Closed charlielito closed 1 year ago
Wow! That was fast. Will take a look.
We can add a notebook for this pipe specifically I think. stable_diffusion_videos_flax.ipynb
or something (in the root of the repo).
Need access to the notebook. Perhaps just go ahead and commit the above. Or, if its too messy, just save as gist and send that on over, please 😄
Need access to the notebook. Perhaps just go ahead and commit the above. Or, if its too messy, just save as gist and send that on over, please smile
Just updated the permissions, you should be able to see it now
Just tested @charlielito's notebook in a TPU v3-8 and it takes 20-25 seconds for 30 frames :tada:
Yes I tested it last night too!! Very cool. Noticed batch size param > 1 fails though. Is this expected? I know nothing about jax.
I'm fine with merging this I think.
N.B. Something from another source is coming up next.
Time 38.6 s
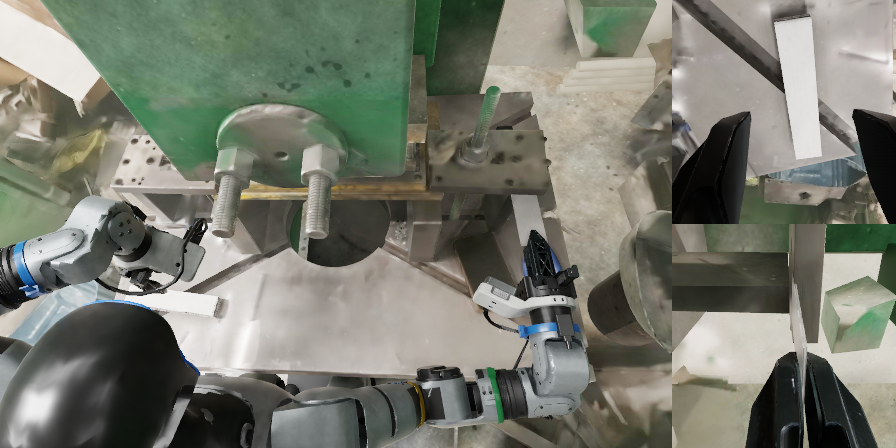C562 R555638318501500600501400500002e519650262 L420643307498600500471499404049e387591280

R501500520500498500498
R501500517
Let me see if there's anything to clean up tomorrow documentation wise but otherwise LGTM
It shouldn't crash with batch_size>1. Let me check
@nateraw I just fixed and it is working with batch size > 1.
The only pending stuff is to support negative_prompt
. I also have some questions see below
@charlielito feel free to leave out negative prompt if its a burden. you can feel free to iterate on this as you have time. Doesn't have to be perfect - this whole project is a hacky fun thing haha.
@nateraw I'll leave the missing features for a future PR.
I also replicated your notebook but using the flax API to use the TPU. For gradio interface, I slightly modified the app.py
to accept a FlaxPipeline.
Also I linked that notebook (to be merged) in the README
SG! glanced at it and I think its good but I want to run it...traveling internationally today so not 100% sure I'll be able to get to it til tomorrow (depends on how much time I have on airport wifi).
Thanks again, very hype about this one.
One note, that we'll investigate further later, is that when batch size is >1 I think I"m seeing out of order frames in the output video. nbd, I'm sure its being ordered by TPU core or something, and we have to gather differently.
One note, that we'll investigate further later, is that when batch size is >1 I think I"m seeing out of order frames in the output video. nbd, I'm sure its being ordered by TPU core or something, and we have to gather differently.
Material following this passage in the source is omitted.